Un autre grand champ d’application des crédits alternatifs est le soutien à la microfinance. Dès 1999, etika avait accordé un crédit alternatif à SOS Faim et à l’ASTM pour leur engagement auprès des Caisses d’épargne et de crédit solidaire au Bénin CBDIBA. Le principe de la microfinance rappelle d’ailleurs les premières expériences de finance sociale expérimentées par Raiffeisen dans l’Allemagne du XIXième siècle : il s’agissait de donner un accès au crédit à une population en capacité de créer de la richesse mais n’ayant pas accès au crédit bancaire. L’idée consiste à mutualiser à la fois l’épargne et les crédits des petits paysans pauvres, de façon à leur permettre d’emprunter de petites sommes leur permettant d’acheter des semences et du matériel agricole sans faire appel aux usuriers qui les auraient immanquablement ruinés.

Aujourd’hui, moins de la moitié de la population des pays en voie de développement a accès aux services financiers de base, en Afrique c’est le cas pour seulement pour un foyer sur cinq (Source : rapport de la banque mondiale de 2007). Or les services financiers sont tout à fait essentiels pour sortir une population de la pauvreté : les mêmes arguments qui sont introduits pour justifier des interventions publiques en matière de santé et d’éducation, considérés comme des droits fondamentaux, pourraient eux aussi être apportés en matière financière, tels que l’incapacité constatée du marché de satisfaire pleinement ces besoins. Les services financiers sont, comme l’éducation et la santé, des services dont l’utilité collective est supérieure à la somme des utilités individuelles. Il y a donc un gain collectif à l’absence d’exclusion pour certaines fractions de la population. Ce gain collectif justifie une intervention publique dans le domaine et le prix à payer par la collectivité afin que chacun-e ait un accès réel à certains services en la matière ; la définition des services minimums en la matière dépend des modes de vie et de financiarisation des sociétés.


Une bergerie en Amérique Latine financée par une IMF du programme LUXMINT

C’est dans cette philosophie que LUXMINT a été lancé par ADA. Ce fonds a la vocation de soutenir les institutions de microfinance (IMF) qui, bien qu’elles puissent justifier d’une gestion rigoureuse de leur clientèle, restent dépendantes de subsides publics. ADA s’est donnée pour mission de les accompagner sur une durée de un à trois ans afin de les aider à se renforcer de façon à ce qu’elles puissent gagner en autonomie et accéder aux sources de financement privées. Le fonds a été soutenu au départ par des subsides du de la Coopération luxembourgeoise, subsides dits à fonds perdu. Or ces subsides ont toujours été remboursés par les IMF soutenues à LUXMINT et ils ont pu être réinjectés ainsi dans le circuit économique.

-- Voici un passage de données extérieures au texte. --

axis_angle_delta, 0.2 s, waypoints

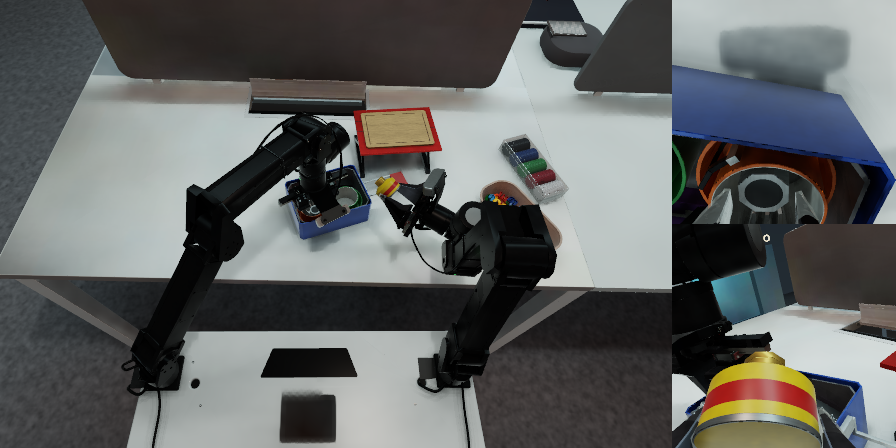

Etika a investi l’équivalent de 380.000 euros sous forme de crédit alternatif dans ce fonds. Au 31 décembre 2007, LUXMINT totalisait un encours de plus de 1,3 millions d’euros, réparti sous forme de prêts, de garanties et de participations en capital à 17 IMF.

En plus des crédits alternatifs, etika a également engagé ses fonds propres en achetant des parts de coopérateur dans l’asbl belge Alterfin, elle aussi spécialisée dans l’accompagnement financier et de formation du personnels des IMF des pays du Sud.

Dans la continuité de son engagement pour une finance à la fois transparente, responsable et solidaire, etika étudie avec ses partenaires financiers, la mise en place de nouveaux produits exclusivement destinés au développement international, sachant que la demande pour ces véhicules d’investissement va en s’accroissant.

Cet article a été publié dans le Land du 29 février 2008.